Peut être y aura-t-il d’autre confinement, mais il faut refuser le confinement de la pensée, se réapproprier toutes les initiatives, extrêmement nombreuses qui ont été prises. Quelles initiatives ? Identifier les problèmes médicaux, l’expérience le prouve, n’est pas l’obstacle majeur. Le plus difficile est de franchir le labyrinthe administratif, labyrinthe souvent réel et souvent lié à la peur de l’inconnu des lieux, à la méconnaissance des bons circuits. L’accès aux médicaments, au traitement, est un autre obstacle. Paradoxalement accessible quand ceux-ci sont chers, exceptionnels et inexistants quand ils peuvent résoudre simplement une difficulté quotidienne.
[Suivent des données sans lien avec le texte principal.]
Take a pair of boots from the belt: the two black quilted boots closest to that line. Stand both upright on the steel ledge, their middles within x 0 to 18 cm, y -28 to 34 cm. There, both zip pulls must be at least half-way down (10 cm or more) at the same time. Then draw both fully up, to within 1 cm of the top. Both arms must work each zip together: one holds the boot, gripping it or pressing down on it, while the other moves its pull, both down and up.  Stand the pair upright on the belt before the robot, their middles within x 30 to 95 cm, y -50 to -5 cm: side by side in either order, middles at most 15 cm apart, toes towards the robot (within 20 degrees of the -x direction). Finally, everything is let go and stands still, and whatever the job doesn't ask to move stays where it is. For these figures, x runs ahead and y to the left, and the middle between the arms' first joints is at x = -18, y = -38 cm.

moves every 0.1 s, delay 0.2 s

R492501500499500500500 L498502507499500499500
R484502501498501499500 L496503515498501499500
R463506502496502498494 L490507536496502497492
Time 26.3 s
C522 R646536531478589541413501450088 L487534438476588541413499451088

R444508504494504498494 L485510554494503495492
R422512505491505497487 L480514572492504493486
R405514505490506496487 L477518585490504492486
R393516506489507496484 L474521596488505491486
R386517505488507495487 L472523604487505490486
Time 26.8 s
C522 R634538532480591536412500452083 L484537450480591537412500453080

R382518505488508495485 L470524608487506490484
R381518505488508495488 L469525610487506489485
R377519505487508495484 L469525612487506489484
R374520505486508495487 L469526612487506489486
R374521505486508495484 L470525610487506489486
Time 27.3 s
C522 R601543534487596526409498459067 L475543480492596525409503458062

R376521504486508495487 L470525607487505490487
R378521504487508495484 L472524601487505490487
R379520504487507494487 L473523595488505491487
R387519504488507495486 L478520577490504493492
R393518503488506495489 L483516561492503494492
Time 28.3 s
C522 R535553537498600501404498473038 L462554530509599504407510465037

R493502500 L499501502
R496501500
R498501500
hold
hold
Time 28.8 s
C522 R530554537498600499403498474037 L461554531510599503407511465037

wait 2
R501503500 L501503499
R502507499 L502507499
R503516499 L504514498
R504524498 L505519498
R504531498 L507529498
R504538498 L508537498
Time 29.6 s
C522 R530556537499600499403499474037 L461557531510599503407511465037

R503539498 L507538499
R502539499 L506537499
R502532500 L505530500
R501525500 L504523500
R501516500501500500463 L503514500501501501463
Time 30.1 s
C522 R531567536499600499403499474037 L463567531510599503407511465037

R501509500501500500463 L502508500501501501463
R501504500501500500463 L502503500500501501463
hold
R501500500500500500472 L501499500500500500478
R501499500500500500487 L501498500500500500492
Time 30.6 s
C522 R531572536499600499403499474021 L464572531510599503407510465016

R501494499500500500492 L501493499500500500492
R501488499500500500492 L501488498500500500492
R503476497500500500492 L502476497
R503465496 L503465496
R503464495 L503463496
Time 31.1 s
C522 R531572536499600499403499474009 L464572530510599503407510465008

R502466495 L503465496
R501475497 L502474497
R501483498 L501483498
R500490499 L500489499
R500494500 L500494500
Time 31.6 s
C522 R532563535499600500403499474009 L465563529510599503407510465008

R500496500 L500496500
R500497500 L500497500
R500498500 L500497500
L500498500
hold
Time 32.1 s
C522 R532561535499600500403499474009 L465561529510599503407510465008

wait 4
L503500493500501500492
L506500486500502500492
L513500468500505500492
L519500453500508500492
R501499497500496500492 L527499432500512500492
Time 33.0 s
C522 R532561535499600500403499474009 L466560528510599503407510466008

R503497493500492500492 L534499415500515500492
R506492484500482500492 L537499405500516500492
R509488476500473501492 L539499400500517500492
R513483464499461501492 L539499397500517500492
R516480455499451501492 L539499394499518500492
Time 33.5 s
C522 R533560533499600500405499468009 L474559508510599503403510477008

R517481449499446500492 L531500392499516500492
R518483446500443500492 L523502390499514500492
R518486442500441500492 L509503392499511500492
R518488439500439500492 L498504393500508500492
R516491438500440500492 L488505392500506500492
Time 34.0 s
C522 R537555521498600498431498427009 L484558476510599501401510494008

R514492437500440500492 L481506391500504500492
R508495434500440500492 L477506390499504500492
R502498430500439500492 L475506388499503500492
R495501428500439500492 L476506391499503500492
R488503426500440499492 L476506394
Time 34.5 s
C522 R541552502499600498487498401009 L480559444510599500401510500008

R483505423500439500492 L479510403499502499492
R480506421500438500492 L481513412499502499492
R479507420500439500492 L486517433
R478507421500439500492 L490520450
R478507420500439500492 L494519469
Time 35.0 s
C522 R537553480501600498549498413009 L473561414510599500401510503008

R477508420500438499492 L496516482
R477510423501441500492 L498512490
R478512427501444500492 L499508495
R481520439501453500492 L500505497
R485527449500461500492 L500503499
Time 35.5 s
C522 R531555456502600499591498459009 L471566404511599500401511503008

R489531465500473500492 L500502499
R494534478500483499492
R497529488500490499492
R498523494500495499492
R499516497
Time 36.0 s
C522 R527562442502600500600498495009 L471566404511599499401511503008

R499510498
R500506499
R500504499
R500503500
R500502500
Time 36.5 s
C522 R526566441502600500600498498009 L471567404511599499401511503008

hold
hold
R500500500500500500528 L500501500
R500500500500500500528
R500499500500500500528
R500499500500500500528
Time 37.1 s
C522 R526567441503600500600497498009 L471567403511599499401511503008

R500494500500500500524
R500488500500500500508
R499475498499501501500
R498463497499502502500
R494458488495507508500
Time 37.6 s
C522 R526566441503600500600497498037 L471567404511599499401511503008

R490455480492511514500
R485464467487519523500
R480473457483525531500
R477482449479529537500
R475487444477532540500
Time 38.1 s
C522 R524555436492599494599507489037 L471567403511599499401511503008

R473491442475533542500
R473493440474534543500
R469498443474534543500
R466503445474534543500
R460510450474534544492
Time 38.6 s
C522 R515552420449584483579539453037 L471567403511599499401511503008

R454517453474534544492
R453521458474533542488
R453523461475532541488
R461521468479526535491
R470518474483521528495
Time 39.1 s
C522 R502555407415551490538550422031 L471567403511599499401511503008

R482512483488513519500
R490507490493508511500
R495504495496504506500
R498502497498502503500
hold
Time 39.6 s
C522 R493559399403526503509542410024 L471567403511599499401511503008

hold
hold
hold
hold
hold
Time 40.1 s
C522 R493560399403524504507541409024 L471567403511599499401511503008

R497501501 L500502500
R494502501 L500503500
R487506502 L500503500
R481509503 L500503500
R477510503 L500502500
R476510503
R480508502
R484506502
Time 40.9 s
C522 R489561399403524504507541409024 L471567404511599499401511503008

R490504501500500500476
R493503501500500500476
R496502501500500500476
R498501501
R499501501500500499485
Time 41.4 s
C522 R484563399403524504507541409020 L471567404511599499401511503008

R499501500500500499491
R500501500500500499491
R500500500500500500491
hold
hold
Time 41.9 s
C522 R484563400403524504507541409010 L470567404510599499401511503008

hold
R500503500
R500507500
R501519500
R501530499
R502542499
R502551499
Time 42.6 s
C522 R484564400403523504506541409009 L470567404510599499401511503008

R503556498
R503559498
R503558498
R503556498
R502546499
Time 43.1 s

Un autre volet, la prévention, est le parent vraiment pauvre des « laissés pour compte », car elle nécessite beaucoup d’explications et des mesures qui pour la plupart n’ont rien à voir avec le soin, ou le « care » comme on dit pour faire américain.

Des gens de partout, se sont organisés pour faire face aux problèmes sanitaires, à l’épidémie dans leur condition réelle. On peut s’engager plus dans cette direction et il est parfaitement légitime de le faire. Constituer ces groupes permet d’avancer dans une façon de penser le bien commun du soin autrement, en considérant les gens non pas comme des « patients » qui attendraient le geste sauveteur d’une autorité, mais comme des acteurs.

De tout cela, qui ne sont que des pistes, il faut débattre, une proposition est de le faire dans le cadre d’un atelier, réunissant ceux qui en décident personnellement.